Saturday, October 14, 2006

Things Contemporary: Homer Simpson ponders the mysterium fidei

Since this blog is also "a place for me to muse about things contemporary", I direct you to Dawn Eden's wonderful blog, The Dawn Patrol. Dawn, along with Rocco Palmo over at Whispers in the Loggia, muses about things contemporary more and better than I do. This is probably because they're both younger and more hip than I am- no surprise there! Rocco writes about his contemporary musings a bit on Whispers, he does so mostly in his column, Almost Holy, over at Busted Halo, a great Catholic website run by the Paulists, who I revere every bit as much as I do the children of Sts. Francesco and Chiara. If I were looking for a religious order to join, it would be difficult to decide between the Franciscan Friars of the Renewal and the Missionary Society of St. Paul the Apostle.

Among the many things I enjoy about reading Dawn, a recent convert to the Catholic faith, apart from her ability to write compelling, is her on-going and very personal engagement with the work of G.K. Chesterton, for whose beatification I urge everybody to pray. As an example, in a posting yesterday, Dawn quotes Chesterton on virtue in general and on the virtue of chastity in particular, from Chesterton's essay A Piece of Chalk. With all due credit to Dawn for retrieving this precious gem, read away!

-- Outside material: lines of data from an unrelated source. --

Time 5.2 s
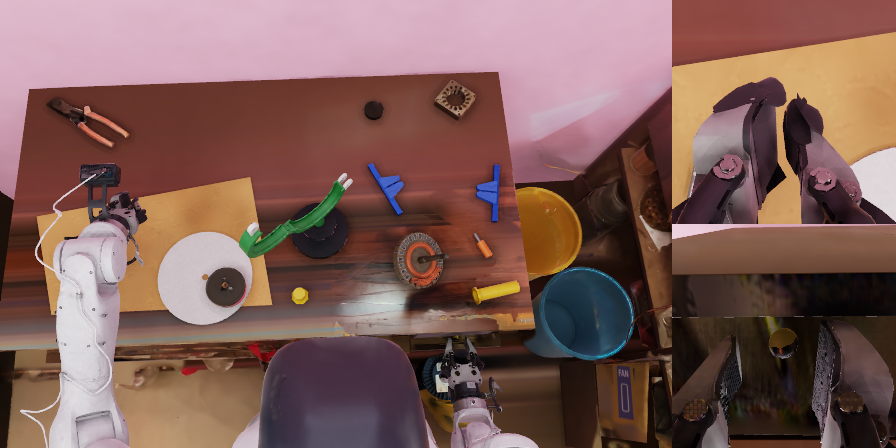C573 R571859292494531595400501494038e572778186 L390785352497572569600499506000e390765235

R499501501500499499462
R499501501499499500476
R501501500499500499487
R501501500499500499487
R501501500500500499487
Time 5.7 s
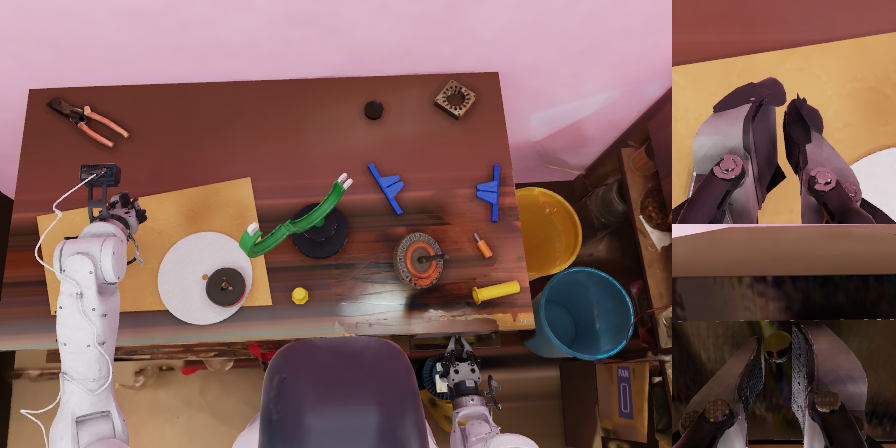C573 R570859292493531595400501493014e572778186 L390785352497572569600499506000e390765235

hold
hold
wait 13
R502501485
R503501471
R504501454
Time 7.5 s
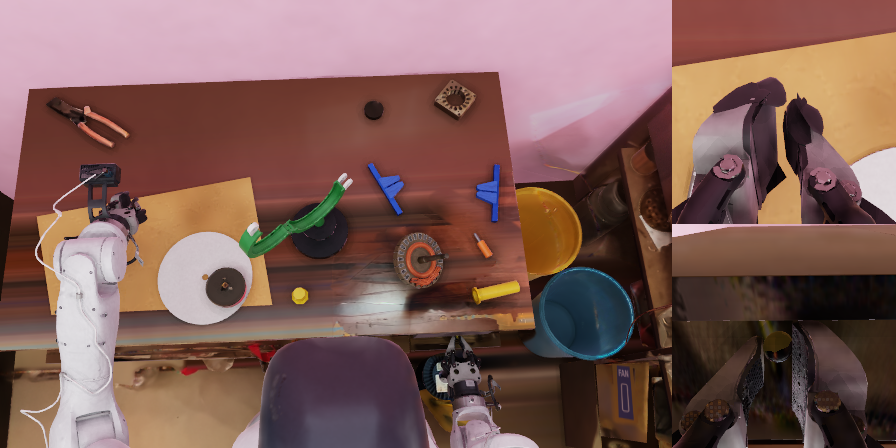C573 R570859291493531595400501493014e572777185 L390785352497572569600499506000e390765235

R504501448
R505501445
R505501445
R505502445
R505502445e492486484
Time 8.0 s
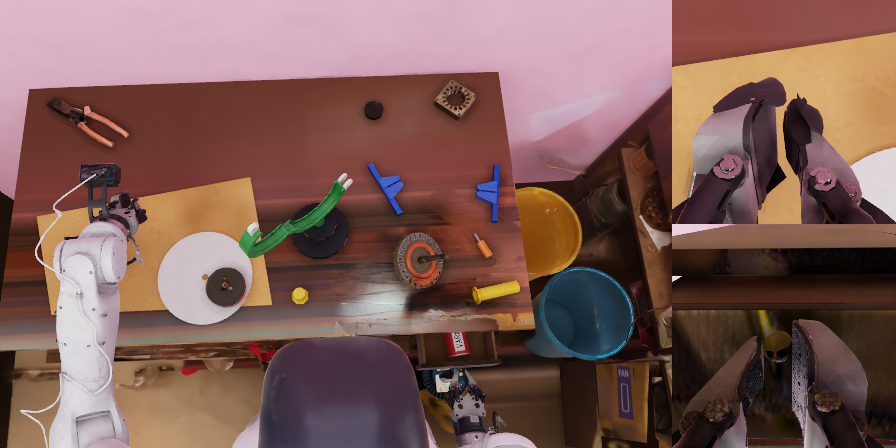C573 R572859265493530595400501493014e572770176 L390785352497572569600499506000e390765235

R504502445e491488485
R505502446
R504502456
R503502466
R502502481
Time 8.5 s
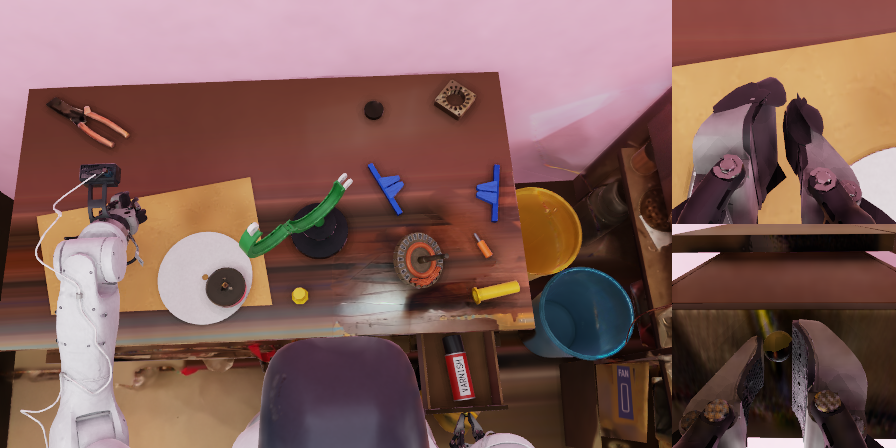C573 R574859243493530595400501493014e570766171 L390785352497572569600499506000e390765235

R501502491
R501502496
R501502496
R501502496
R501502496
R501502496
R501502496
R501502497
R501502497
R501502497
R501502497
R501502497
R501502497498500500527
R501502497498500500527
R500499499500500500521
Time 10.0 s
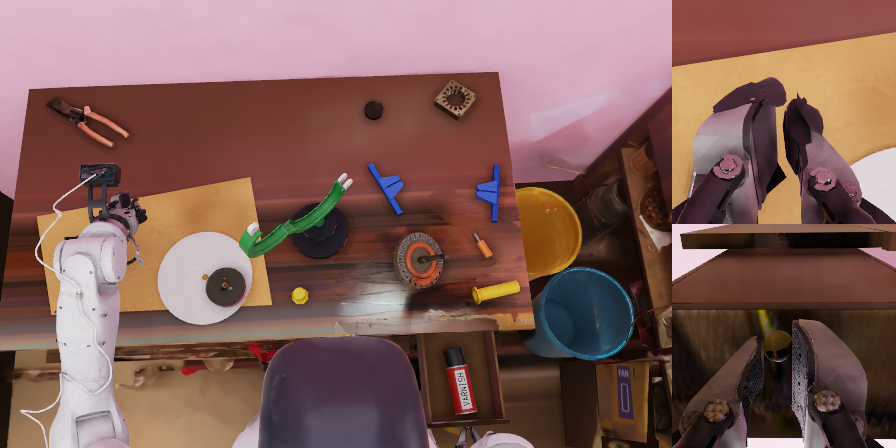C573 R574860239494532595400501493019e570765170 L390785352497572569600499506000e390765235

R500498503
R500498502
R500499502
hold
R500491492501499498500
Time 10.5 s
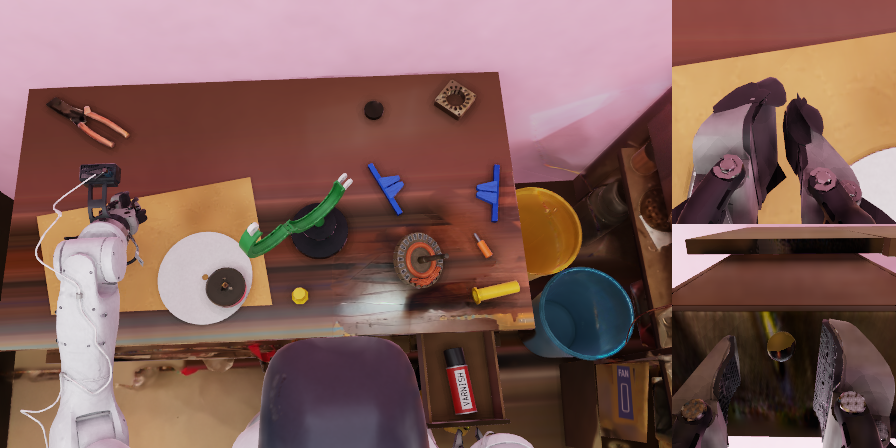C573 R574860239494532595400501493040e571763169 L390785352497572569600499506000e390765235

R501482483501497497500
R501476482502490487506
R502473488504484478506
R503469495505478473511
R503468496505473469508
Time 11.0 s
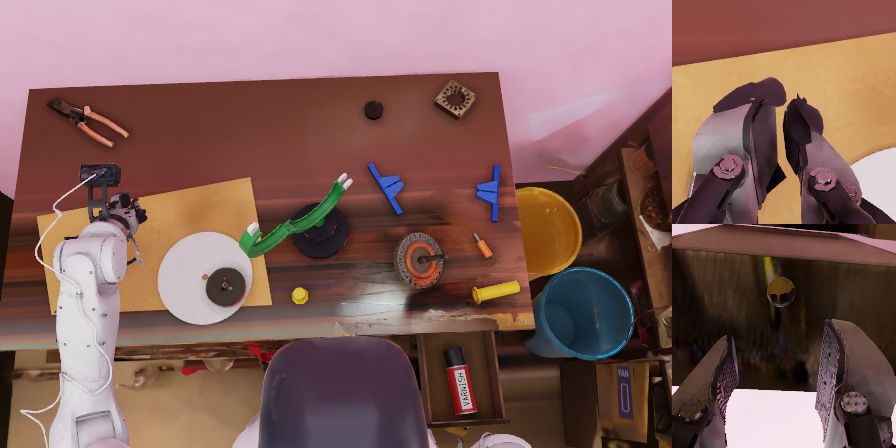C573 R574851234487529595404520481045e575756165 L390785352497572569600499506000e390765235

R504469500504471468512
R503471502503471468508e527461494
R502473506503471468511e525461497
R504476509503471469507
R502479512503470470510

"Virtue is not the absence of vices or the avoidance of moral dangers; virtue is a vivid and separate thing, like pain or a particular smell. Mercy does not mean not being cruel, or sparing people revenge or punishment; it means a plain and positive thing like the sun, which one has either seen or not seen.

"Chastity does not mean abstention from sexual wrong; it means something flaming, like Joan of Arc."

Since this posting is entirely a Saturday morning digression, I urge you over to Dawn's excerpt from an episode of The Simpons, featuring Liam Neeson as Father Sean, in which Homer goes to bawl Fr. Sean out for making Bart want to become Catholic and winds up being convinced himself. So, link over to Homer to Rome, read the dialogue and enjoy!